Para poner la cifra en contexto, el propio estándar de Tesla para conductores humanos es de un accidente cada 369.000 kilómetros (229.000 millas), mientras que en Norteamérica las estadísticas arrojan una colisión grave solo cada 1,1 millones de kilómetros (699.000 millas). Así, los robotaxis están chocando casi cuatro veces más seguido que los humanos, a pesar de que en todos los casos analizados los vehículos llevaban un operador de seguridad a bordo.

Los reportes enviados a la Administración Nacional de Seguridad del Tráfico en Carreteras (NHTSA) reflejan que los incidentes han ocurrido mayoritariamente bajo condiciones normales: durante el día y con buen clima.

La flota piloto de robotaxis
La flota piloto de robotaxis Tesla ha reportado 14 accidentes en 1,3 millones de kilómetros recorridos desde junio de 2025. (REUTERS/Joel Angel Juarez/File Photo)

Entre los accidentes reportados se incluyen choques contra objetos fijos a velocidades bajas, colisiones cuando el vehículo estaba detenido y golpes al retroceder contra postes u otros obstáculos. Uno de los incidentes, inicialmente clasificado como daño material, terminó con hospitalización por lesiones menores.

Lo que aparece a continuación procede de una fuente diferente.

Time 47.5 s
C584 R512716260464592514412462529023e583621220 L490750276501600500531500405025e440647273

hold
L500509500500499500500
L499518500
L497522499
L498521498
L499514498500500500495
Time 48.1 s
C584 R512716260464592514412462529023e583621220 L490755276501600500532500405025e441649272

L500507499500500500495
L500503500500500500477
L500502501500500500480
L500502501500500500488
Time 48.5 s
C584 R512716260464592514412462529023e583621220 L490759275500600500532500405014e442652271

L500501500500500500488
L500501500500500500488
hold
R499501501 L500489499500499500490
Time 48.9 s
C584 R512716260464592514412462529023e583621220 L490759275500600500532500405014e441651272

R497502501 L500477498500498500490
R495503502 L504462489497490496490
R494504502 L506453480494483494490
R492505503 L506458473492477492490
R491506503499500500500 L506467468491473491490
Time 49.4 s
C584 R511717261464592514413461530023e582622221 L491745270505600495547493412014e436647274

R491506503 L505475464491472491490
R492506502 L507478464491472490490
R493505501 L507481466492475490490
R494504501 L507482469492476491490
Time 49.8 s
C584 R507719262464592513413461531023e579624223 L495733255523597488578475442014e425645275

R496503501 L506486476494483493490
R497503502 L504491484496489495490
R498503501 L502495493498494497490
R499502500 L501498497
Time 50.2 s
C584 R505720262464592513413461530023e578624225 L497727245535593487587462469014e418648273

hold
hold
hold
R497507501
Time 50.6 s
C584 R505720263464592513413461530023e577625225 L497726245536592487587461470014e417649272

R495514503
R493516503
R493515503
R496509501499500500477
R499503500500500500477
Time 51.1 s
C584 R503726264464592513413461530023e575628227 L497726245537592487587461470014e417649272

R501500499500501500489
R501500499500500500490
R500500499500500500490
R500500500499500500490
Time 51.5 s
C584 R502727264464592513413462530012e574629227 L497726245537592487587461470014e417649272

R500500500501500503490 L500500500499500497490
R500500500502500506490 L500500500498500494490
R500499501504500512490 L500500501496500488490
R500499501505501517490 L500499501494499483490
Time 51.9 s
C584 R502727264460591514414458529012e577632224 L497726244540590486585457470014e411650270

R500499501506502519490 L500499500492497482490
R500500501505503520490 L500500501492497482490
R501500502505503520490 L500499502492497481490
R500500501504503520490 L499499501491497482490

Actualmente, Tesla cuenta con cerca de 42 robotaxis circulando en Austin, aunque la cifra real varía. La flota opera en modo de pruebas y, según registros, la mayoría de los viajes se realizan con la presencia de un vehículo de seguimiento adicional, donde viajan supervisores encargados de monitorear la seguridad de cada trayecto. Los viajes genuinamente “no supervisados” son excepcionales y, tras una breve aparición, desaparecieron de la oferta habitual.

Un aspecto que complica el análisis público es que Tesla mantiene bajo reserva la mayoría de los detalles de sus accidentes, alegando “información confidencial de negocio”, lo que impide saber con precisión si las fallas corresponden al software o a errores humanos de los conductores de seguridad. Otras empresas del sector, como Waymo, publican reportes más detallados y transparentes.

El análisis de accidentes se
El análisis de accidentes se ve obstaculizado porque Tesla mantiene en reserva detalles clave, alegando confidencialidad comercial. (REUTERS/Dado Ruvic/Illustration/File Photo)

Cómo es el Cybercab y cuál es la apuesta de Tesla

El primer Cybercab salió de la línea de producción en la Gigafactory Texas. Este vehículo, dorado, compacto y sin controles tradicionales, marca una ruptura total con el diseño automotriz convencional. No posee volante ni pedales, y su funcionamiento depende por completo del sistema de conducción autónoma desarrollado por Tesla.

El plan de la empresa es que el Cybercab opere exclusivamente como taxi autónomo, con una batería de 35 kWh, una autonomía de 320 kilómetros y carga inductiva. El precio objetivo es inferior a USD 30.000. Según lo anunciado, el proceso de fabricación se asemeja más al de productos electrónicos de consumo que a la producción de automóviles, con ciclos de ensamblaje de una unidad cada 10 segundos.

Pero el lanzamiento no está exento de incertidumbre. A día de hoy, la denominación “Cybercab” ni siquiera está asegurada, ya que existen disputas de marca ante la Oficina de Patentes y Marcas de Estados Unidos. A la par, las dudas técnicas y de seguridad son cada vez más visibles.

A pesar de la reciente
A pesar de la reciente aparición pública, la mayoría de viajes de robotaxis Tesla continúan con supervisores de seguridad y rara vez sin supervisión. (REUTERS/Annegret Hilse/File Photo)

El mayor riesgo del Cybercab radica en que no existe alternativa: si el software de conducción autónoma no alcanza la madurez necesaria, el vehículo queda inutilizable, ya que no puede conducirse de modo manual. El propio Elon Musk reconoció que se necesitan unos 16.000 millones de kilómetros de datos para lograr una conducción autónoma segura y sin supervisión.

De acuerdo con la proyección actual de flota y uso de la tecnología, Tesla podría alcanzar ese volumen de datos recién en julio de 2026. Sin embargo, llegar a esa meta es solo el primer paso, ya que aún restarían extensas pruebas, validaciones y ajustes para cubrir millones de situaciones imprevistas.